ING Headquarters Building Case

·         “When 1% of a building’s up front cost is spent, 70% of its lifecycle costs are committed.”  -Joseph Romm

·         538,000 square foot bank in the Netherlands – all plants are fed with roof rainwater, every office has natural air and light, HVAC is passive, within 5km of employee’s homes, minimal parking, 92% less energy than comparable buildings >> absenteeism dropped 15%.

Trees

·         Paper = 2% of the world trade, 2.5% of industrial production, is a $132B industry in the U.S., 10% are filed and the remainder are discarded or recycled.

·         Closing the loop:

o   NYC recovered 50,000 wooden pallets/year and saved $500k/disposal.

o   Germany: reusable pallets, barcodes, and cooperage.

o   Paper recycling fiber: U.S. 47%, Holland 96%, Japan 52%.

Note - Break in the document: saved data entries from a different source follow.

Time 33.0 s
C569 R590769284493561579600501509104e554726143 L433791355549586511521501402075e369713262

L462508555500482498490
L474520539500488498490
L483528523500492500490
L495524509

o   Process: Wisconsin ban paper to landfill > Green Bay Packaging designed a zero discharge paper mill and became the lowest cost producer because they were doing in-house recycling and located their factory away from the river (GB Packaging created an economic advantage after the policy was put in place).

o   Hemp and grasses have higher fiber content than wood.

Energy

·         97 quadrillion BTU’s flowed through the U.S. in 2002 and we are heading for a 50% increase.

·         There are many system losses:

o   Power Plant losses up to 70%; Transmission and distribution losses up to 9%; Motor, drivetrain and pump losses up to 37%; Pipe and throttle losses up to 53%.

o   A typical 100-unit input pumping system equals 9.5 units output.

·         Solutions include irrigation…

Denmark Wind

·         Denmark has 3,115 MW wind power serving 5 M people

·         The government promotes wind turbine cooperatives (members/owners live within a certain distance of the site and manage the turbine).

Agriculture

·         Agriculture methods have a lot of wastes and inefficiencies (20% of products are unusable before end consumer, distribution over long distances).

·         Hothouses are replacing once a season/stocked harvests.  Farmers markets and co-ops flatten the supply chain.  Solar dryers save energy and reduce bugs.  Crop waste to ethanol for oil substitute.